Adding CRAG improved results across the board. With the SelfRAG-LLaMA2-7b generator, the reported scores were as follows [1]:
| Method (SelfRAG-LLaMA2-7b) | PopQA | Biography (FactScore) | PubHealth | Arc-Challenge |
|---|---|---|---|---|
| Standard RAG | 52.8 | 59.2 | 39.0 | 53.2 |
| Self-RAG | 54.9 | 81.2 | 72.4 | 67.3 |
| CRAG | 59.8 | 74.1 | 75.6 | 68.6 |
| Self-CRAG | 61.8 | 86.2 | 74.8 | 67.2 |
CRAG outperformed standard RAG on all four datasets, and Self-CRAG (CRAG layered on top of Self-RAG) achieved the strongest PopQA and Biography scores in the table [1]. The paper reports that CRAG significantly improves the performance of both standard RAG and the state-of-the-art Self-RAG, which the authors present as evidence of its generalizability across short-form and long-form tasks and across different backbone generators [1].
CRAG is frequently discussed alongside Self-RAG (Asai et al., 2023), and the two are complementary approaches to making RAG more reliable. Self-RAG trains a single LLM to decide adaptively when to retrieve and to emit special reflection tokens that critique whether retrieved passages are relevant and whether the generated answer is supported by them [1]. CRAG instead keeps the generator unchanged and adds an external, lightweight T5-based evaluator plus a web-search correction loop, so the corrective machinery does not require retraining the main model [1].
Because CRAG operates as a wrapper around the retrieval step, it can be attached to a Self-RAG pipeline rather than replacing it. The authors call this combination Self-CRAG and report that it lifts Self-RAG's scores on several benchmarks, demonstrating the plug-and-play claim in practice [1]. Both methods are examples of self-reflective or adaptive retrieval, in which the system reasons about retrieval quality before committing to an answer instead of trusting every retrieved document [2].

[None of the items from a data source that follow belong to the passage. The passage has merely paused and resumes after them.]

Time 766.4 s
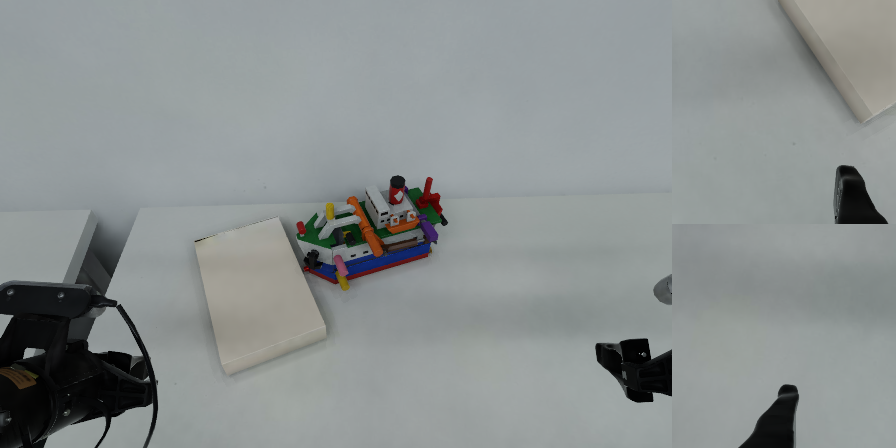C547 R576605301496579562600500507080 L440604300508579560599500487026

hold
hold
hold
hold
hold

CRAG was submitted to arXiv on January 29, 2024, with a revised version (v3) posted on October 7, 2024 [1]. The first author Shi-Qi Yan and second author Jia-Chen Gu are listed as equal contributors; the authors are affiliated with the University of Science and Technology of China, the University of California, Los Angeles, and Google DeepMind [1]. Reference code is released in the HuskyInSalt/CRAG GitHub repository, which provides the fine-tuned retrieval-evaluator weights and training data [4]. The paper was also submitted to ICLR 2025 but was ultimately withdrawn there, so the arXiv preprint remains the canonical reference [1].

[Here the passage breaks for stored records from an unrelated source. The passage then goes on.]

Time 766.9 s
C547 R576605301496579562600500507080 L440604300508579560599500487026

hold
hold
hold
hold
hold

Beyond the original paper, CRAG became a widely cited template for agentic and self-reflective RAG. LangChain published an implementation that reproduces the pattern in LangGraph, modeling the retrieval-grade, query-rewrite, web-search, and generate steps as nodes in a state graph and citing the CRAG paper directly [2]. That LangGraph cookbook and numerous derivative tutorials (for example, walkthroughs from DataCamp and others) typically simplify the original design: rather than fine-tuning a T5 evaluator, they grade each retrieved document with an LLM and route to a web search such as Tavily when documents fall below a relevance threshold [2]. An open-source reproduction and explainability analysis of CRAG was also published in 2026, examining how the T5-based retrieval evaluator makes its decisions [3]. Through these adaptations, the CRAG concept of grading retrieval and correcting it with refinement or web search has become a common building block in production RAG systems.